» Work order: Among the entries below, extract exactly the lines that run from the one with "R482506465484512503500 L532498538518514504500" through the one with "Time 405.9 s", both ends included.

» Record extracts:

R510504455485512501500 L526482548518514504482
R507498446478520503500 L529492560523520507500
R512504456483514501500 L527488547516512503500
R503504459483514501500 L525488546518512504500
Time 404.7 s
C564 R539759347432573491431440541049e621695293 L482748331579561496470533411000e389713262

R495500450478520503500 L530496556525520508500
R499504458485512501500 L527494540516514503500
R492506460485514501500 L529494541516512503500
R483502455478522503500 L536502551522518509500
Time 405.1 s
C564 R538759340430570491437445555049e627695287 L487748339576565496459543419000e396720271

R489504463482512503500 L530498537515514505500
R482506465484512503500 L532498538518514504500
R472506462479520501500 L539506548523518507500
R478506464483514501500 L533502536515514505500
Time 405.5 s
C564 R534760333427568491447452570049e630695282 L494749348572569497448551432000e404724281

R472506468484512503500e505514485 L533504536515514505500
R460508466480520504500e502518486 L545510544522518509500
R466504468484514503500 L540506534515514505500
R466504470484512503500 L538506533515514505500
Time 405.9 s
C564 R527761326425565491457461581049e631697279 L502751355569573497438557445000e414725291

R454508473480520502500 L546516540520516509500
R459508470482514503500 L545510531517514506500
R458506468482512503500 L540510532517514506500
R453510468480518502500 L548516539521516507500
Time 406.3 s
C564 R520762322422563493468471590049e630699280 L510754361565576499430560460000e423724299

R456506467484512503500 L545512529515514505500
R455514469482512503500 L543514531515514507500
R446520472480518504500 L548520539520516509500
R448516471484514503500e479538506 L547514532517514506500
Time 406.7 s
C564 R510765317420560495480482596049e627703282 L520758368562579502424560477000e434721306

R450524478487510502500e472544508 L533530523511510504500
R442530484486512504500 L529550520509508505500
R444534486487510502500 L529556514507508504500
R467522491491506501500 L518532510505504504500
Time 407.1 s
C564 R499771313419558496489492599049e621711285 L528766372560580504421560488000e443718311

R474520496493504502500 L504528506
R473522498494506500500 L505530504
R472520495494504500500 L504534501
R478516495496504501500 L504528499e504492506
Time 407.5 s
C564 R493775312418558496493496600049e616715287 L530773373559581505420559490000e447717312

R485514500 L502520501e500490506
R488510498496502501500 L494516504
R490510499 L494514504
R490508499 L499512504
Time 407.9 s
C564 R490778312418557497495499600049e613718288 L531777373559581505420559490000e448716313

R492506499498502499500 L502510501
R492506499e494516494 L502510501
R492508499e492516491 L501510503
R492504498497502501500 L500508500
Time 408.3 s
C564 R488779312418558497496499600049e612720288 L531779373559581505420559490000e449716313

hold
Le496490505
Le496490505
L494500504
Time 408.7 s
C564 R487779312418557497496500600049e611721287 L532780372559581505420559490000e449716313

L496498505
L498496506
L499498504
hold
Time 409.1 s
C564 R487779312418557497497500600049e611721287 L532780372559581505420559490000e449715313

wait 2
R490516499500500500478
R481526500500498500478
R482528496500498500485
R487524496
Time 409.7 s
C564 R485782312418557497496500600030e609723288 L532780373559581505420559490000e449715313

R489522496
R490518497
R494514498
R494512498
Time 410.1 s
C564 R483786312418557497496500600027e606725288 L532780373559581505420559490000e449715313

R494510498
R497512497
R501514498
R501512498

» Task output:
R482506465484512503500 L532498538518514504500
R472506462479520501500 L539506548523518507500
R478506464483514501500 L533502536515514505500
Time 405.5 s
C564 R534760333427568491447452570049e630695282 L494749348572569497448551432000e404724281

R472506468484512503500e505514485 L533504536515514505500
R460508466480520504500e502518486 L545510544522518509500
R466504468484514503500 L540506534515514505500
R466504470484512503500 L538506533515514505500
Time 405.9 s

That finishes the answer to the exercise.